Business woman and politician from California

Beth Burkhard Gaines (born September 17, 1959) is an American politician who served as a member of the California State Assembly for the 6th district from 2011 to 2016.

== Early life and education==
Gaines was born in Sacramento County, California in 1959. She attended the University of California, Irvine.

== Career ==
In 2011, Gaines' husband, Ted Gaines, won a special election to the California State Senate. On May 3, 2011, Gaines won a special election and became a Republican member of California State Assembly for from the 4th district.
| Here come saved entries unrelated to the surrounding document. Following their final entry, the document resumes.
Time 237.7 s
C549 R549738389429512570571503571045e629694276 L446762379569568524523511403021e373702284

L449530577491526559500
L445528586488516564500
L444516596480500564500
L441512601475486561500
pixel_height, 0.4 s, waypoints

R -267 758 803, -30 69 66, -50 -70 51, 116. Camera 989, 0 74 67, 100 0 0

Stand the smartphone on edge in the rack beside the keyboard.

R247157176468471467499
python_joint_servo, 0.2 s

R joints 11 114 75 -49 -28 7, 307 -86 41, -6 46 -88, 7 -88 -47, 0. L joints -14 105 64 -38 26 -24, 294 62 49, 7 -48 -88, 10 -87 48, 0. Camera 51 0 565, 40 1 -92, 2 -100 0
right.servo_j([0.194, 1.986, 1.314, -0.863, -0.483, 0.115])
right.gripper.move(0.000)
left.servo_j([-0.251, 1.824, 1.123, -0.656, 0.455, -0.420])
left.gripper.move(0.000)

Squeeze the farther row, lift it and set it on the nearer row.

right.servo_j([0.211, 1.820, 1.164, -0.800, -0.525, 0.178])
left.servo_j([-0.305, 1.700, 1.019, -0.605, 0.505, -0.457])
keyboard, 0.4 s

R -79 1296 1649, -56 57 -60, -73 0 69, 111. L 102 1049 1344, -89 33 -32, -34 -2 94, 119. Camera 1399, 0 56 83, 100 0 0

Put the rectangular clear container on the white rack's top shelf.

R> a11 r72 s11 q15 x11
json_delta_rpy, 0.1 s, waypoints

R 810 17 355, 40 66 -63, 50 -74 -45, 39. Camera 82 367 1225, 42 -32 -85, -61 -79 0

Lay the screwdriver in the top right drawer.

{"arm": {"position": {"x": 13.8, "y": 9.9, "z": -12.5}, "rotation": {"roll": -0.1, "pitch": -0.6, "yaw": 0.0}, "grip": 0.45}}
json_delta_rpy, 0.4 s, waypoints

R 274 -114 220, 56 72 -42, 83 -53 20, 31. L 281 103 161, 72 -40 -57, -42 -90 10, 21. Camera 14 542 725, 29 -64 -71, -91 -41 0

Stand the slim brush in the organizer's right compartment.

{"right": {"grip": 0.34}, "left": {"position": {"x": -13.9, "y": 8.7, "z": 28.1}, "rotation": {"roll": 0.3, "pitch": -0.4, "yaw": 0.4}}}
Gaines defeated Dennis Campanale with 55.6% of the votes.

==Electoral history==

2014 California's 6th State Assembly district primary
| Party |  | Candidate | Votes | % | ±% |
|---|---|---|---|---|---|
|  | Republican | Beth Gaines (incumbent) | 55,167 | 64.34% |  |
|  | Democratic | Brian Caples | 30,575 | 35.66% |  |
| Total votes |  |  | '85,742' | '100.00%' |  |

2014 California's 6th State Assembly district election
| Party |  | Candidate | Votes | % | ±% |
|---|---|---|---|---|---|
|  | Republican | Beth Gaines (incumbent) | 94,020 | 65.72% |  |
|  | Democratic | Brian Caples | 49,044 | 34.28% |  |
| Total votes |  |  | '143,064' | '100.00%' |  |

== Personal life ==
Gaines' husband is Ted Gaines. They have six children.